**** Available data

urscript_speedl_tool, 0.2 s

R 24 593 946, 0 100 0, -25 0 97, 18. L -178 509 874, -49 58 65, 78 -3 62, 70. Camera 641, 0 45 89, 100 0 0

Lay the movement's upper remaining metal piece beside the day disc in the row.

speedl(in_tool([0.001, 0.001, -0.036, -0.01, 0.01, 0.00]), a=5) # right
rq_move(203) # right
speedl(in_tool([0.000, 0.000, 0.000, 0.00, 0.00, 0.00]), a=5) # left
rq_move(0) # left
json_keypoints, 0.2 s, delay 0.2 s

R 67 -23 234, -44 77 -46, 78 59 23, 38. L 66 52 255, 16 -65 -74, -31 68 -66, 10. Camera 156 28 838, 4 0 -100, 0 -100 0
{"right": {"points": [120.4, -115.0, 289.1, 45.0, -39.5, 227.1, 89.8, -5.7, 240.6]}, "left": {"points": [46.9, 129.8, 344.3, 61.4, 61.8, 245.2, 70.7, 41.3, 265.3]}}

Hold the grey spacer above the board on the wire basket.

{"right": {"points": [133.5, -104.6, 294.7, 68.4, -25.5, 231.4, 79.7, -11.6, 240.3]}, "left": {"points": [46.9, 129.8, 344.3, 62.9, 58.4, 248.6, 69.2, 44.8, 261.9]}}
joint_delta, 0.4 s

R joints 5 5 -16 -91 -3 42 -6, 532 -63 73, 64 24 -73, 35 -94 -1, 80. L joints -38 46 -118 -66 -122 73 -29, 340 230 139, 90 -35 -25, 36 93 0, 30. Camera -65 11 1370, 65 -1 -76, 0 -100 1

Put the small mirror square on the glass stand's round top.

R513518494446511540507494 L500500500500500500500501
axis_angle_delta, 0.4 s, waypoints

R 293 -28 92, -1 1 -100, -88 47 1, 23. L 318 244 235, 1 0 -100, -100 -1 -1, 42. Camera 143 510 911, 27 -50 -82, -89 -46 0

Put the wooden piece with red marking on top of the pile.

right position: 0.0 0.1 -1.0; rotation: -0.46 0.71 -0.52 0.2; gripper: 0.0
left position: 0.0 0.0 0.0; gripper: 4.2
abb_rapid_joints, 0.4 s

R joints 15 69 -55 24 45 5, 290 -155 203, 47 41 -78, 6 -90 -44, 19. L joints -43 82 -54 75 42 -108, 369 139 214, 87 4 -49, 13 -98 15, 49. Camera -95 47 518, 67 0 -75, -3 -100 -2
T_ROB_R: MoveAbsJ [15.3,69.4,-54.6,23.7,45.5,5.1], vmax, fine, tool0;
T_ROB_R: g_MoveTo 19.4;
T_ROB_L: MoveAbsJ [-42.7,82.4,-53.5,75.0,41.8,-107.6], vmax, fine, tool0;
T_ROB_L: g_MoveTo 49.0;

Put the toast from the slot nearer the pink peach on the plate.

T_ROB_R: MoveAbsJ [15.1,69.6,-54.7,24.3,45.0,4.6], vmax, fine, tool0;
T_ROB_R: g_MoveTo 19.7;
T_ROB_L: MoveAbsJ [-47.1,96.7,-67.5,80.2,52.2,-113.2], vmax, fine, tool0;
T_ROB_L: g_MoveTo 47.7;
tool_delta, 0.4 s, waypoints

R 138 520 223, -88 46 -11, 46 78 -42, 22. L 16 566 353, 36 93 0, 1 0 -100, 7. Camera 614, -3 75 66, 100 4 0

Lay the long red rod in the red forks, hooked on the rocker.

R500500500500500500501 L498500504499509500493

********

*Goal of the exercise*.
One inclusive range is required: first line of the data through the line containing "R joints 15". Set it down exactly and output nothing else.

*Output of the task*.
urscript_speedl_tool, 0.2 s

R 24 593 946, 0 100 0, -25 0 97, 18. L -178 509 874, -49 58 65, 78 -3 62, 70. Camera 641, 0 45 89, 100 0 0

Lay the movement's upper remaining metal piece beside the day disc in the row.

speedl(in_tool([0.001, 0.001, -0.036, -0.01, 0.01, 0.00]), a=5) # right
rq_move(203) # right
speedl(in_tool([0.000, 0.000, 0.000, 0.00, 0.00, 0.00]), a=5) # left
rq_move(0) # left
json_keypoints, 0.2 s, delay 0.2 s

R 67 -23 234, -44 77 -46, 78 59 23, 38. L 66 52 255, 16 -65 -74, -31 68 -66, 10. Camera 156 28 838, 4 0 -100, 0 -100 0
{"right": {"points": [120.4, -115.0, 289.1, 45.0, -39.5, 227.1, 89.8, -5.7, 240.6]}, "left": {"points": [46.9, 129.8, 344.3, 61.4, 61.8, 245.2, 70.7, 41.3, 265.3]}}

Hold the grey spacer above the board on the wire basket.

{"right": {"points": [133.5, -104.6, 294.7, 68.4, -25.5, 231.4, 79.7, -11.6, 240.3]}, "left": {"points": [46.9, 129.8, 344.3, 62.9, 58.4, 248.6, 69.2, 44.8, 261.9]}}
joint_delta, 0.4 s

R joints 5 5 -16 -91 -3 42 -6, 532 -63 73, 64 24 -73, 35 -94 -1, 80. L joints -38 46 -118 -66 -122 73 -29, 340 230 139, 90 -35 -25, 36 93 0, 30. Camera -65 11 1370, 65 -1 -76, 0 -100 1

Put the small mirror square on the glass stand's round top.

R513518494446511540507494 L500500500500500500500501
axis_angle_delta, 0.4 s, waypoints

R 293 -28 92, -1 1 -100, -88 47 1, 23. L 318 244 235, 1 0 -100, -100 -1 -1, 42. Camera 143 510 911, 27 -50 -82, -89 -46 0

Put the wooden piece with red marking on top of the pile.

right position: 0.0 0.1 -1.0; rotation: -0.46 0.71 -0.52 0.2; gripper: 0.0
left position: 0.0 0.0 0.0; gripper: 4.2
abb_rapid_joints, 0.4 s

R joints 15 69 -55 24 45 5, 290 -155 203, 47 41 -78, 6 -90 -44, 19. L joints -43 82 -54 75 42 -108, 369 139 214, 87 4 -49, 13 -98 15, 49. Camera -95 47 518, 67 0 -75, -3 -100 -2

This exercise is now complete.